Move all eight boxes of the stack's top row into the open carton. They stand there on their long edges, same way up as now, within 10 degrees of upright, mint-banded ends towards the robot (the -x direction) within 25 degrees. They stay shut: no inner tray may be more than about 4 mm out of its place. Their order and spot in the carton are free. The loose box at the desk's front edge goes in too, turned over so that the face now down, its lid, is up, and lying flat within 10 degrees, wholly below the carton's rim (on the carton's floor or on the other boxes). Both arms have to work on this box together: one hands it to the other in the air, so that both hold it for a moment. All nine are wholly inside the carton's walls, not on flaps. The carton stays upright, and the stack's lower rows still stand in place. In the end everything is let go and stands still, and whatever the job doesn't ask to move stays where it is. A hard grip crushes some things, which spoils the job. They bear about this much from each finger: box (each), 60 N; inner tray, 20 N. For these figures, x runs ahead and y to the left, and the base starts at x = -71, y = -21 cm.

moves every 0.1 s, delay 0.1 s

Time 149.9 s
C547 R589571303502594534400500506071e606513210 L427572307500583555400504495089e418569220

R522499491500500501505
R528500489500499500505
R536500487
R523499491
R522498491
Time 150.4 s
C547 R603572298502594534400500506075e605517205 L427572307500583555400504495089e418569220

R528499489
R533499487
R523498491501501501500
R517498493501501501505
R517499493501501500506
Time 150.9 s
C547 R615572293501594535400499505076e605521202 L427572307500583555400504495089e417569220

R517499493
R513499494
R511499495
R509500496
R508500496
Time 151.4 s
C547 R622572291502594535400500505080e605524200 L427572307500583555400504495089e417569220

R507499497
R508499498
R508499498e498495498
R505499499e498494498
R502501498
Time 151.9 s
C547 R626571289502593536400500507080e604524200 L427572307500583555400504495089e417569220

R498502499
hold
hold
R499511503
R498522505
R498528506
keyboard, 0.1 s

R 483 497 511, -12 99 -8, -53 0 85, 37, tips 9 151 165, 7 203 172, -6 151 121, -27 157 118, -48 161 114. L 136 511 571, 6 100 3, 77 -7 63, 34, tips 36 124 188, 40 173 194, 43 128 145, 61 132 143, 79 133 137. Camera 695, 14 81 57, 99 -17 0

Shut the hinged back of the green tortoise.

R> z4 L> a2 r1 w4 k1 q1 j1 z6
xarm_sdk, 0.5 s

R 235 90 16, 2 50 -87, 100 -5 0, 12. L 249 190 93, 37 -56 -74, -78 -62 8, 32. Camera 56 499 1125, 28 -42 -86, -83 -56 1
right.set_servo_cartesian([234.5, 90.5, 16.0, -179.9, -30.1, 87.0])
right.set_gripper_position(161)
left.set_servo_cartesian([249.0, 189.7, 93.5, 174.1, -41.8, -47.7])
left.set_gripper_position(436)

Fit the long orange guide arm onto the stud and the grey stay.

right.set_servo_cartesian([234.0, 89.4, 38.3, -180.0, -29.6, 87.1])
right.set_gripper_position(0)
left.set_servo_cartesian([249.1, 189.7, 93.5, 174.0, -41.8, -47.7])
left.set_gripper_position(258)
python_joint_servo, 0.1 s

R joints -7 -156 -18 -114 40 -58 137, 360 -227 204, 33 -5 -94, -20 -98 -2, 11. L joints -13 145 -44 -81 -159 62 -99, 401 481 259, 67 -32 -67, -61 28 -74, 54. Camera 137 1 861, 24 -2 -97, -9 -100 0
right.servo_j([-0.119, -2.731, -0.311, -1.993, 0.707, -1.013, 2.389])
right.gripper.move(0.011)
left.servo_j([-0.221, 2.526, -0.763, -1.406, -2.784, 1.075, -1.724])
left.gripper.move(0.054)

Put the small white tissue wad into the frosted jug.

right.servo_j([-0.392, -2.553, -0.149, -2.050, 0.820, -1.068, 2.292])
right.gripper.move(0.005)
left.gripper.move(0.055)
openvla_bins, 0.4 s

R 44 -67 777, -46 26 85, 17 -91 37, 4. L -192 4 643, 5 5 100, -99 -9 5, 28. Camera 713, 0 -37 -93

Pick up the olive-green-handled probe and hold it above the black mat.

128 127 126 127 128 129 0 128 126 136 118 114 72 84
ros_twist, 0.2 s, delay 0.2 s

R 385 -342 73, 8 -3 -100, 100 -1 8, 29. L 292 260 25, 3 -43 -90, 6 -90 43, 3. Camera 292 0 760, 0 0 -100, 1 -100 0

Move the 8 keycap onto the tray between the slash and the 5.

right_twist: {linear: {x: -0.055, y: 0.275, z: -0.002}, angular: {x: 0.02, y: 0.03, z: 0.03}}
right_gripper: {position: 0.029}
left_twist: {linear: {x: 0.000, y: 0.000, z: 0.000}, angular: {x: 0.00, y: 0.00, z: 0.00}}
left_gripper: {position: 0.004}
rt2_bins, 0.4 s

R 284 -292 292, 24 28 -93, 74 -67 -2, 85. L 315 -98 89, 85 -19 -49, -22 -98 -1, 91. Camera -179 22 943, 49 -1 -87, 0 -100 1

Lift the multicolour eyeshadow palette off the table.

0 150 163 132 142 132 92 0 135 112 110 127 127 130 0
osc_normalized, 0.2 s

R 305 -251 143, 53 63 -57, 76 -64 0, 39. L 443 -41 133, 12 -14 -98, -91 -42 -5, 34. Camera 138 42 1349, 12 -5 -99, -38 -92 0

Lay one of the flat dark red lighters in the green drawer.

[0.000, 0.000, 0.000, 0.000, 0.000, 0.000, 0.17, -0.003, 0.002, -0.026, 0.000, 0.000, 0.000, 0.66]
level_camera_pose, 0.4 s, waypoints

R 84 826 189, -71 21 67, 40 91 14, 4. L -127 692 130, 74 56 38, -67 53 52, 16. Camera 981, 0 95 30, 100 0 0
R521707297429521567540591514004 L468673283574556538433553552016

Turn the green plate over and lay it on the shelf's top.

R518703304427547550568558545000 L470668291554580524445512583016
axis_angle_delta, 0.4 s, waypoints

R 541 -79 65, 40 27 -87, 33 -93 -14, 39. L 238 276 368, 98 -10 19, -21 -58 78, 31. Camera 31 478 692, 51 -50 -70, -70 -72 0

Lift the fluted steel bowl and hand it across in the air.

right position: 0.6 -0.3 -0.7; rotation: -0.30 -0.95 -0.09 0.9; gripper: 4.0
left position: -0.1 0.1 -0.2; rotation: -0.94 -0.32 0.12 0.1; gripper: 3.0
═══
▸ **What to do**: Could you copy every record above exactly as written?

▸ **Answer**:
Move all eight boxes of the stack's top row into the open carton. They stand there on their long edges, same way up as now, within 10 degrees of upright, mint-banded ends towards the robot (the -x direction) within 25 degrees. They stay shut: no inner tray may be more than about 4 mm out of its place. Their order and spot in the carton are free. The loose box at the desk's front edge goes in too, turned over so that the face now down, its lid, is up, and lying flat within 10 degrees, wholly below the carton's rim (on the carton's floor or on the other boxes). Both arms have to work on this box together: one hands it to the other in the air, so that both hold it for a moment. All nine are wholly inside the carton's walls, not on flaps. The carton stays upright, and the stack's lower rows still stand in place. In the end everything is let go and stands still, and whatever the job doesn't ask to move stays where it is. A hard grip crushes some things, which spoils the job. They bear about this much from each finger: box (each), 60 N; inner tray, 20 N. For these figures, x runs ahead and y to the left, and the base starts at x = -71, y = -21 cm.

moves every 0.1 s, delay 0.1 s

Time 149.9 s
C547 R589571303502594534400500506071e606513210 L427572307500583555400504495089e418569220

R522499491500500501505
R528500489500499500505
R536500487
R523499491
R522498491
Time 150.4 s
C547 R603572298502594534400500506075e605517205 L427572307500583555400504495089e418569220

R528499489
R533499487
R523498491501501501500
R517498493501501501505
R517499493501501500506
Time 150.9 s
C547 R615572293501594535400499505076e605521202 L427572307500583555400504495089e417569220

R517499493
R513499494
R511499495
R509500496
R508500496
Time 151.4 s
C547 R622572291502594535400500505080e605524200 L427572307500583555400504495089e417569220

R507499497
R508499498
R508499498e498495498
R505499499e498494498
R502501498
Time 151.9 s
C547 R626571289502593536400500507080e604524200 L427572307500583555400504495089e417569220

R498502499
hold
hold
R499511503
R498522505
R498528506
keyboard, 0.1 s

R 483 497 511, -12 99 -8, -53 0 85, 37, tips 9 151 165, 7 203 172, -6 151 121, -27 157 118, -48 161 114. L 136 511 571, 6 100 3, 77 -7 63, 34, tips 36 124 188, 40 173 194, 43 128 145, 61 132 143, 79 133 137. Camera 695, 14 81 57, 99 -17 0

Shut the hinged back of the green tortoise.

R> z4 L> a2 r1 w4 k1 q1 j1 z6
xarm_sdk, 0.5 s

R 235 90 16, 2 50 -87, 100 -5 0, 12. L 249 190 93, 37 -56 -74, -78 -62 8, 32. Camera 56 499 1125, 28 -42 -86, -83 -56 1
right.set_servo_cartesian([234.5, 90.5, 16.0, -179.9, -30.1, 87.0])
right.set_gripper_position(161)
left.set_servo_cartesian([249.0, 189.7, 93.5, 174.1, -41.8, -47.7])
left.set_gripper_position(436)

Fit the long orange guide arm onto the stud and the grey stay.

right.set_servo_cartesian([234.0, 89.4, 38.3, -180.0, -29.6, 87.1])
right.set_gripper_position(0)
left.set_servo_cartesian([249.1, 189.7, 93.5, 174.0, -41.8, -47.7])
left.set_gripper_position(258)
python_joint_servo, 0.1 s

R joints -7 -156 -18 -114 40 -58 137, 360 -227 204, 33 -5 -94, -20 -98 -2, 11. L joints -13 145 -44 -81 -159 62 -99, 401 481 259, 67 -32 -67, -61 28 -74, 54. Camera 137 1 861, 24 -2 -97, -9 -100 0
right.servo_j([-0.119, -2.731, -0.311, -1.993, 0.707, -1.013, 2.389])
right.gripper.move(0.011)
left.servo_j([-0.221, 2.526, -0.763, -1.406, -2.784, 1.075, -1.724])
left.gripper.move(0.054)

Put the small white tissue wad into the frosted jug.

right.servo_j([-0.392, -2.553, -0.149, -2.050, 0.820, -1.068, 2.292])
right.gripper.move(0.005)
left.gripper.move(0.055)
openvla_bins, 0.4 s

R 44 -67 777, -46 26 85, 17 -91 37, 4. L -192 4 643, 5 5 100, -99 -9 5, 28. Camera 713, 0 -37 -93

Pick up the olive-green-handled probe and hold it above the black mat.

128 127 126 127 128 129 0 128 126 136 118 114 72 84
ros_twist, 0.2 s, delay 0.2 s

R 385 -342 73, 8 -3 -100, 100 -1 8, 29. L 292 260 25, 3 -43 -90, 6 -90 43, 3. Camera 292 0 760, 0 0 -100, 1 -100 0

Move the 8 keycap onto the tray between the slash and the 5.

right_twist: {linear: {x: -0.055, y: 0.275, z: -0.002}, angular: {x: 0.02, y: 0.03, z: 0.03}}
right_gripper: {position: 0.029}
left_twist: {linear: {x: 0.000, y: 0.000, z: 0.000}, angular: {x: 0.00, y: 0.00, z: 0.00}}
left_gripper: {position: 0.004}
rt2_bins, 0.4 s

R 284 -292 292, 24 28 -93, 74 -67 -2, 85. L 315 -98 89, 85 -19 -49, -22 -98 -1, 91. Camera -179 22 943, 49 -1 -87, 0 -100 1

Lift the multicolour eyeshadow palette off the table.

0 150 163 132 142 132 92 0 135 112 110 127 127 130 0
osc_normalized, 0.2 s

R 305 -251 143, 53 63 -57, 76 -64 0, 39. L 443 -41 133, 12 -14 -98, -91 -42 -5, 34. Camera 138 42 1349, 12 -5 -99, -38 -92 0

Lay one of the flat dark red lighters in the green drawer.

[0.000, 0.000, 0.000, 0.000, 0.000, 0.000, 0.17, -0.003, 0.002, -0.026, 0.000, 0.000, 0.000, 0.66]
level_camera_pose, 0.4 s, waypoints

R 84 826 189, -71 21 67, 40 91 14, 4. L -127 692 130, 74 56 38, -67 53 52, 16. Camera 981, 0 95 30, 100 0 0
R521707297429521567540591514004 L468673283574556538433553552016

Turn the green plate over and lay it on the shelf's top.

R518703304427547550568558545000 L470668291554580524445512583016
axis_angle_delta, 0.4 s, waypoints

R 541 -79 65, 40 27 -87, 33 -93 -14, 39. L 238 276 368, 98 -10 19, -21 -58 78, 31. Camera 31 478 692, 51 -50 -70, -70 -72 0

Lift the fluted steel bowl and hand it across in the air.

right position: 0.6 -0.3 -0.7; rotation: -0.30 -0.95 -0.09 0.9; gripper: 4.0
left position: -0.1 0.1 -0.2; rotation: -0.94 -0.32 0.12 0.1; gripper: 3.0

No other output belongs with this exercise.